Why Cryptocurrencies Will Make the Next Decade Billionaires

If you look at the Forbes billionaires list, you will sure notice the omnipresence of Tech and Finance tycoons. Fashion and retail owners, who once were leading this ranking, are now sliding down from the first seats.

Photo by Executium on Unsplash

A Bit of History

Cryptocurrencies were created about 10 years ago by cypherpunks, crypto-anarchists or libertarians in a political movement of rejection of banks. If I want to give you some money, why do we have to depend on some central authority or third-party to execute this exchange? Why do we have to wait two days for this transfer to be completed for true? Why can’t this transfer be instant and unknown from the central state just like it would be if I gave you some bills?

During years, it remained a fully unregulated Far West where geeks were mining and exchanging coins on a network for the sake of it. Some major hacks, from MtGox to CoinCheck, were reported from times to times but only impacted a tiny number of sorcerer’s apprentices. No big deal in the public opinion. Then came the 2017 rally, when Bitcoin went above $20,000 and then attracted light onto it for the first time. In April 2021, it reached an all-time high at $62,000.

It Is Now Changing

Cryptocurrencies are now attracting massive amounts of cash, and the total market capitalization recently went above 2 trillion dollars in April 2021. Stocks global market capitalization is about 90 trillion. Trading tools are also being built: Options, margin trading, leverage factors, stable coins. From an anarchist project it has become an asset just like the many others. Regulators are also showing up. Some cryptocurrencies are now officially registered at SEC. ICOs have been very popular in the last three years as a mean to raise capital as opposed to venture capital and bank funding for startups. There are now specific instructions in the tax forms on how to declare our gains on cryptocurrencies.
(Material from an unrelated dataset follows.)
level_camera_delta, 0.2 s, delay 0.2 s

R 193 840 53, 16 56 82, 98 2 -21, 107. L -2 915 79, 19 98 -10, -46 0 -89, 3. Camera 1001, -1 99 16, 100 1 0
But we are still at the very beginning of the story and blockchain technology is much more than cryptocurrency. The use cases are many and various.

The blockchain that is behind Bitcoin was the first generation (started in 2009) and works basically like a secured and distributed database. Its aim was to solve the question of trusting a network of actors when you don’t trust anyone of them individually. It is a Distributed Ledger where all moves or transactions are recorded and cannot be tampered.
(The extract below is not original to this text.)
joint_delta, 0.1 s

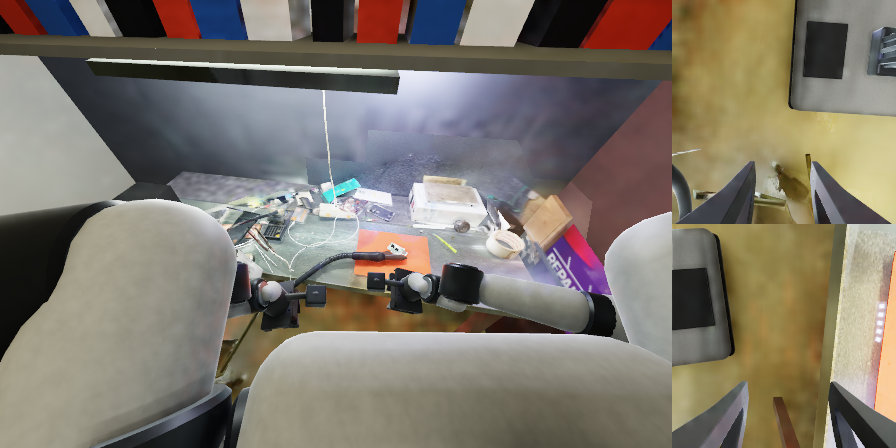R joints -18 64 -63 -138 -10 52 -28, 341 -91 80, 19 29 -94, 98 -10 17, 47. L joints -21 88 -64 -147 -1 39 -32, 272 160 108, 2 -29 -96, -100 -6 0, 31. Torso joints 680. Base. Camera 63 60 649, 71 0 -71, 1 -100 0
The second generation of blockchain that is behind the Ethereum (started in 2015) tried to solve some issues from Bitcoin’s chain, it is slow and resource-consuming, and introduced the smart contracts. They are distributed apps. When the first generation was a database, the second adds the process of these data and widely opens the fields of possibilities: from diplomas to deeds, from traceability to ownership.

Thousands of startups, in the Valley and all around the world, are exploring this new West searching for the Eldorado. Who will find a few nuggets? Who will climb to the top? I wish I knew, but I alas cannot tell. But blockchain technology is for sure going to disrupt many long-established industries and institutions in the coming decade.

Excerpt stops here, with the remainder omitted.